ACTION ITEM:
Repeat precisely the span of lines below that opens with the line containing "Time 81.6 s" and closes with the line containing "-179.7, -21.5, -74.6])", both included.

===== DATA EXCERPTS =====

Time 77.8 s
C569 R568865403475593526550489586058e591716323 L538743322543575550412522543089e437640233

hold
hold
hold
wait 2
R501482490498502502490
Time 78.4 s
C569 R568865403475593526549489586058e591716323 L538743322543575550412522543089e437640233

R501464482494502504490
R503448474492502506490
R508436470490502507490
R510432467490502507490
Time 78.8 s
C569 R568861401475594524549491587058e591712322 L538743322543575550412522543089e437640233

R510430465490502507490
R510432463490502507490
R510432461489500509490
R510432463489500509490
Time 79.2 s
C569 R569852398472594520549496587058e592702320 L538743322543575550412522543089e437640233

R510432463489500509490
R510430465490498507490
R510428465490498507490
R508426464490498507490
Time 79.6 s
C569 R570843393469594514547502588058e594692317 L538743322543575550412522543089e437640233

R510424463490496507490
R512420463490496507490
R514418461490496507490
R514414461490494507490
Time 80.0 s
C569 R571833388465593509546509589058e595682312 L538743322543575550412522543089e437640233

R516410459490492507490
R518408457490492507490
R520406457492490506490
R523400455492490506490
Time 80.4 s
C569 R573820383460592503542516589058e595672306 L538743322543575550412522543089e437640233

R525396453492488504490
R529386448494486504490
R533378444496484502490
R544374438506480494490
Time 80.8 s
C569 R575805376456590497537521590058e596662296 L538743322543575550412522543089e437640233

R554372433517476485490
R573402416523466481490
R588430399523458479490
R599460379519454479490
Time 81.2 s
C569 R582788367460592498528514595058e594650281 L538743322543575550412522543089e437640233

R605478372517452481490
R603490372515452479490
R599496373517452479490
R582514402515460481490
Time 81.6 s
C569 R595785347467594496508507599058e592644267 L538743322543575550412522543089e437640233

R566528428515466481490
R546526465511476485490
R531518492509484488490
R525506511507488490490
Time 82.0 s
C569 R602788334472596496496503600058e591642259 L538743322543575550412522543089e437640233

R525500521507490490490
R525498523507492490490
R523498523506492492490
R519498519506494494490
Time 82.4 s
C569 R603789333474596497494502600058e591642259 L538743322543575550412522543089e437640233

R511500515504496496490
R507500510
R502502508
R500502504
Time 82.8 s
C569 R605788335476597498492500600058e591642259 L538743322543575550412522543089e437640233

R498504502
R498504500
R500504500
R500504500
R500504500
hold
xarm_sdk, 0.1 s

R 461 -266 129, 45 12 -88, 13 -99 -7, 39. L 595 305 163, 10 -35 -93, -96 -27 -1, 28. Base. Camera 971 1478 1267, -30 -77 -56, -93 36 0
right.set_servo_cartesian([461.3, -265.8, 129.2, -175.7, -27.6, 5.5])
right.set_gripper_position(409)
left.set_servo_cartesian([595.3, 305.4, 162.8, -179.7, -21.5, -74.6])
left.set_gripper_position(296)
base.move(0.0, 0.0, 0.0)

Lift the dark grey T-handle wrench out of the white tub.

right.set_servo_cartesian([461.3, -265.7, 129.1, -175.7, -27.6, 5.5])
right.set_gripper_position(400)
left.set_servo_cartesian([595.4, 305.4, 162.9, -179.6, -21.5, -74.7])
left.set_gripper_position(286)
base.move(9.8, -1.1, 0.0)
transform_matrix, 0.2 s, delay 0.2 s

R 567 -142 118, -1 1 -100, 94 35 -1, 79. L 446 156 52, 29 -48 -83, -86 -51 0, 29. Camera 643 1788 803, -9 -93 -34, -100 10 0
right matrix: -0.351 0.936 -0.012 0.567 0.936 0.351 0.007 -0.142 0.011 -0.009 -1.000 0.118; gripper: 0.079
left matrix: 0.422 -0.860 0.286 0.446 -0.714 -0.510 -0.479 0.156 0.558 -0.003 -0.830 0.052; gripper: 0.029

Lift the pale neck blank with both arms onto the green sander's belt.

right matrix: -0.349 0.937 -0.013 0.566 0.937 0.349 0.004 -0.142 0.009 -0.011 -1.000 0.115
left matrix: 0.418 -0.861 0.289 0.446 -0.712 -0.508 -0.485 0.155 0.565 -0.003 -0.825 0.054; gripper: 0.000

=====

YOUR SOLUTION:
Time 81.6 s
C569 R595785347467594496508507599058e592644267 L538743322543575550412522543089e437640233

R566528428515466481490
R546526465511476485490
R531518492509484488490
R525506511507488490490
Time 82.0 s
C569 R602788334472596496496503600058e591642259 L538743322543575550412522543089e437640233

R525500521507490490490
R525498523507492490490
R523498523506492492490
R519498519506494494490
Time 82.4 s
C569 R603789333474596497494502600058e591642259 L538743322543575550412522543089e437640233

R511500515504496496490
R507500510
R502502508
R500502504
Time 82.8 s
C569 R605788335476597498492500600058e591642259 L538743322543575550412522543089e437640233

R498504502
R498504500
R500504500
R500504500
R500504500
hold
xarm_sdk, 0.1 s

R 461 -266 129, 45 12 -88, 13 -99 -7, 39. L 595 305 163, 10 -35 -93, -96 -27 -1, 28. Base. Camera 971 1478 1267, -30 -77 -56, -93 36 0
right.set_servo_cartesian([461.3, -265.8, 129.2, -175.7, -27.6, 5.5])
right.set_gripper_position(409)
left.set_servo_cartesian([595.3, 305.4, 162.8, -179.7, -21.5, -74.6])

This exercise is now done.